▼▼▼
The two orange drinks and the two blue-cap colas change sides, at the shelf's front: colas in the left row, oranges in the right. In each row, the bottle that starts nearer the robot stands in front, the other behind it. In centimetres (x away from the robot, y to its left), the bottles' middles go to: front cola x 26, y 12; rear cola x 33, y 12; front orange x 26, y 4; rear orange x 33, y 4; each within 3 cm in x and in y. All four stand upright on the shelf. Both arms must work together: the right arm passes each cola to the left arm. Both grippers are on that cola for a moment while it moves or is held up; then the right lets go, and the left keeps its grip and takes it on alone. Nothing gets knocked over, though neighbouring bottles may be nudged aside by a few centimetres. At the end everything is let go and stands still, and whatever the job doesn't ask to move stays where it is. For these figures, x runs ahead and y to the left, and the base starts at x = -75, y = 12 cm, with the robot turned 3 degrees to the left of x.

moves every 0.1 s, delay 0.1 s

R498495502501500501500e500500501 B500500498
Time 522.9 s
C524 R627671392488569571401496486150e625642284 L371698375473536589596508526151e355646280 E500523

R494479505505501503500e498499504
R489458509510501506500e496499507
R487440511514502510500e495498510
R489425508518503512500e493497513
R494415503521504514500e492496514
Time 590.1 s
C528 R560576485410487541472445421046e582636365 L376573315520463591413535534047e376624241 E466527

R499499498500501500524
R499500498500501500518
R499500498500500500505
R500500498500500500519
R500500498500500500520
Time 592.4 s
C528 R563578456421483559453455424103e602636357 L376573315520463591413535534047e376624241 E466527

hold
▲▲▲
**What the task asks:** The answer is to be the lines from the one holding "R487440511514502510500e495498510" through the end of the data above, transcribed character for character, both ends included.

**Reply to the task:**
R487440511514502510500e495498510
R489425508518503512500e493497513
R494415503521504514500e492496514
Time 590.1 s
C528 R560576485410487541472445421046e582636365 L376573315520463591413535534047e376624241 E466527

R499499498500501500524
R499500498500501500518
R499500498500500500505
R500500498500500500519
R500500498500500500520
Time 592.4 s
C528 R563578456421483559453455424103e602636357 L376573315520463591413535534047e376624241 E466527

hold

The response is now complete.